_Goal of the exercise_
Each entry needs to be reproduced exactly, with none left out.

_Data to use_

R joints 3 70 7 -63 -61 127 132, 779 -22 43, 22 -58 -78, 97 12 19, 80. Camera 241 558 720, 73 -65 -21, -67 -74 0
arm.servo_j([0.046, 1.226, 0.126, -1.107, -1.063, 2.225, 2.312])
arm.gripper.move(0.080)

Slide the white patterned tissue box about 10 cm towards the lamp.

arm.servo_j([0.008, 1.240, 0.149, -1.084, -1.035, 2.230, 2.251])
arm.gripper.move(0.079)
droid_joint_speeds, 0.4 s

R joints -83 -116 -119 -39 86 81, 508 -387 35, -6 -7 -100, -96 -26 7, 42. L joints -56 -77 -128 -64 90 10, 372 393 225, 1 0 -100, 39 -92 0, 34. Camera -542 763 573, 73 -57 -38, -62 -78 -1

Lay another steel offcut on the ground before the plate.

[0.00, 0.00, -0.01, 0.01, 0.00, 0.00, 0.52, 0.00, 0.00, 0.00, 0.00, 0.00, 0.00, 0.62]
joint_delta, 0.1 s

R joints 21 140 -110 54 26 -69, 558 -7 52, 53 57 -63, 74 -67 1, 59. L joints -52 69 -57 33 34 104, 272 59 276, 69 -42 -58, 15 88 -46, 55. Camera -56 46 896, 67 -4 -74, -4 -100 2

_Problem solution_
R joints 3 70 7 -63 -61 127 132, 779 -22 43, 22 -58 -78, 97 12 19, 80. Camera 241 558 720, 73 -65 -21, -67 -74 0
arm.servo_j([0.046, 1.226, 0.126, -1.107, -1.063, 2.225, 2.312])
arm.gripper.move(0.080)

Slide the white patterned tissue box about 10 cm towards the lamp.

arm.servo_j([0.008, 1.240, 0.149, -1.084, -1.035, 2.230, 2.251])
arm.gripper.move(0.079)
droid_joint_speeds, 0.4 s

R joints -83 -116 -119 -39 86 81, 508 -387 35, -6 -7 -100, -96 -26 7, 42. L joints -56 -77 -128 -64 90 10, 372 393 225, 1 0 -100, 39 -92 0, 34. Camera -542 763 573, 73 -57 -38, -62 -78 -1

Lay another steel offcut on the ground before the plate.

[0.00, 0.00, -0.01, 0.01, 0.00, 0.00, 0.52, 0.00, 0.00, 0.00, 0.00, 0.00, 0.00, 0.62]
joint_delta, 0.1 s

R joints 21 140 -110 54 26 -69, 558 -7 52, 53 57 -63, 74 -67 1, 59. L joints -52 69 -57 33 34 104, 272 59 276, 69 -42 -58, 15 88 -46, 55. Camera -56 46 896, 67 -4 -74, -4 -100 2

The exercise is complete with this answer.